From here, you can define your core message by considering your book’s throughline, the “common or consistent element or theme shared by items in a series or by parts of a whole.” The throughline provides the consistent connective tissue that ties your book together from first word to final period. Defining the connective tissue of your book can be especially challenging for people with endless ideas or a robust history within their field. After all, how do you distill twenty years of ideation, practice, and expertise into a few sentences? If you’re feeling overwhelmed as you define your throughline, note some ideas and if needed, let them settle.
Next, turn back to your journal to answer a set of questions: What is the one thing you hope your reader will take away from the book? What are core learning points you hope she will remember? How will she be transformed, impacted, or inspired? Freewrite any additional thoughts or ideas that come up.
Finally, take a day or two away. Come back to your notes—including your vision, reader persona, and journaling—and write your core message, summarizing the purpose, throughline, and impact of your book. This will be your north star, the guiding focus of your writing.
How: Outline the structure and content of your bookNext, spend a couple of weeks outlining the book to create a solid structure. Consider both the core anchors of the book—which will organize into chapter topics—and how they need to be sequenced in order to create a profound impact on the reader. Think through how you’ll integrate storytelling. Consider when and how you introduce your core message, the big idea the book is centered on.
For example, will the book organize around a central narrative, such as your life story, including lessons, insights, and transformations that lead to a paradigm shift in the reader? Will your book present a groundbreaking idea, then walk through the background, discovery, and application of that idea? Will the writing focus on a blend of information, practical advice, and case studies or stories that support the big idea?

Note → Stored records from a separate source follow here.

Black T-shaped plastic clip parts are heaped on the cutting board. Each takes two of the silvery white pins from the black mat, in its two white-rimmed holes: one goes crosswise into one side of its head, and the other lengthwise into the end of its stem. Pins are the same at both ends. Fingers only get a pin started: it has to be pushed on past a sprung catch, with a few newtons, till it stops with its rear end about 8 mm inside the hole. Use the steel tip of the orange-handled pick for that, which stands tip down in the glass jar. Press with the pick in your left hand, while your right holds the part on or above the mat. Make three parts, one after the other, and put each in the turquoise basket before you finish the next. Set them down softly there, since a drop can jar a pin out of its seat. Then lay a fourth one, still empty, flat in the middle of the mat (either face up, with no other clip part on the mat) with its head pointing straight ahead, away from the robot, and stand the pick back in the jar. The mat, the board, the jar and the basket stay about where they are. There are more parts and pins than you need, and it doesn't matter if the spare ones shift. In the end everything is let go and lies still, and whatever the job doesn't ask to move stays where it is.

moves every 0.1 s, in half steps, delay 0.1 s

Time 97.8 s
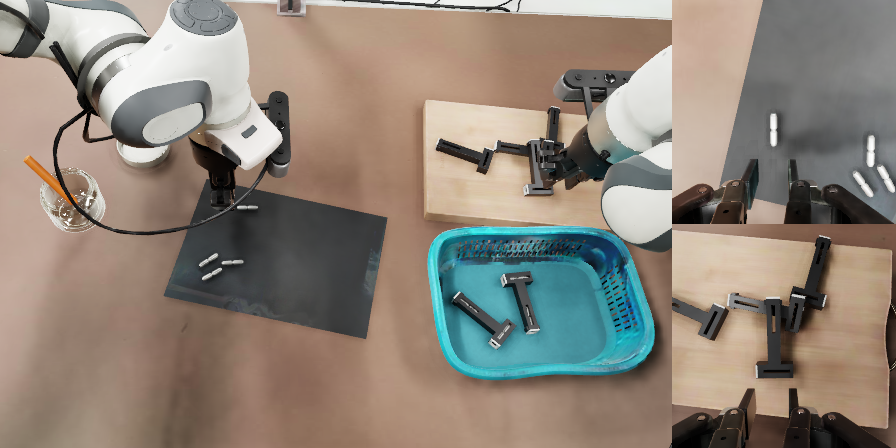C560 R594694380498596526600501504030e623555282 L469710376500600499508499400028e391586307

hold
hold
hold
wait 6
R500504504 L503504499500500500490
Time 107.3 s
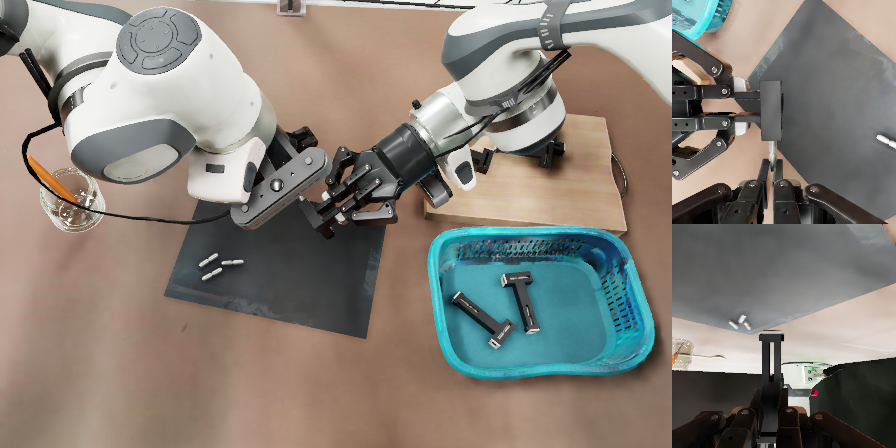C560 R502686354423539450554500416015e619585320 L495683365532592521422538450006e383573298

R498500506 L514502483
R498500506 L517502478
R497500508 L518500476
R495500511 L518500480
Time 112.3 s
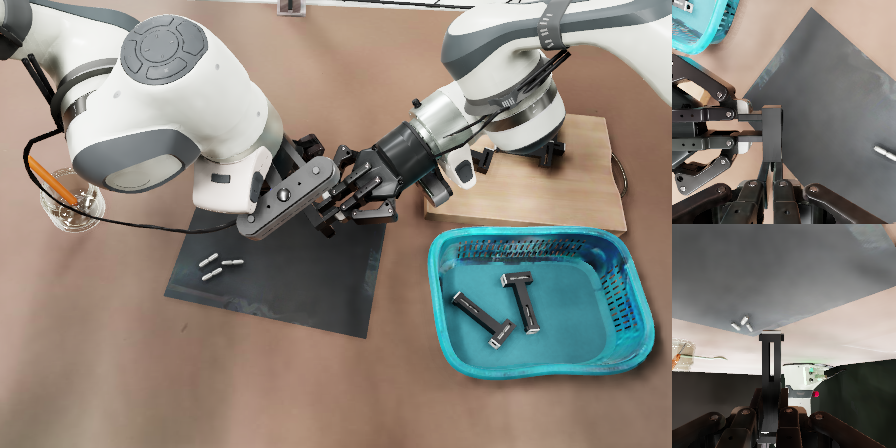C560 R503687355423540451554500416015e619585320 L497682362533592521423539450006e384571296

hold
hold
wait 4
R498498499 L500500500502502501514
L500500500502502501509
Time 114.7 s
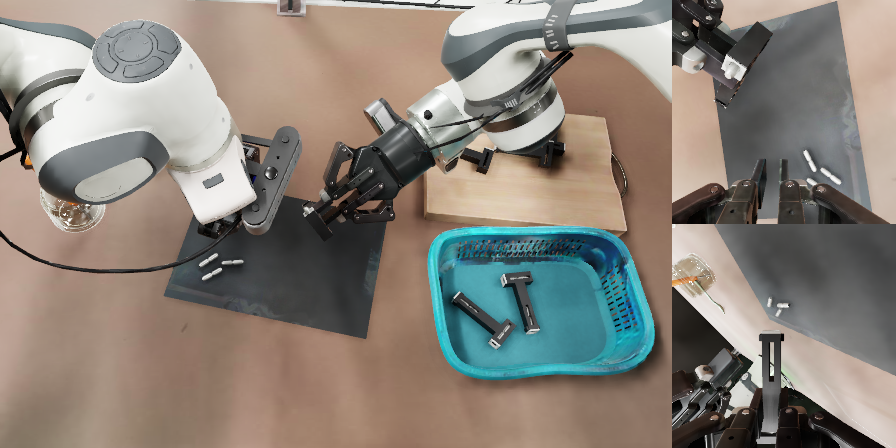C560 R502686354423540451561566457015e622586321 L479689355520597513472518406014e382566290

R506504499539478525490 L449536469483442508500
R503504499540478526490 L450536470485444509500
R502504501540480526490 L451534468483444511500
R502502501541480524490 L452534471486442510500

If you’re feeling stuck, study other books in your genre, especially ones that resonate with you. Review their table of contents. Reread a chapter or two to study how they integrate storytelling and data to support their big idea. Notice how some utilize storytelling as the core structural foundation, while others focus on the components of their big idea as a framework to guide chapter structures, and still others present information in a step-by-step, how-to approach.
As you think through various structures, consider your book’s core message. What type of structural approach best fits the purpose, throughline, and intended impact of your book? It’s a question worth spending time with, because having a sense of which structural category your book fits into will help you build the outline, plan the writing process, and actually write the draft.
With the why, who, what, and how of the book clearly defined, you’ll be on your way to writing a powerful thought leadership book that connects to your big vision—and eventually impacts lives.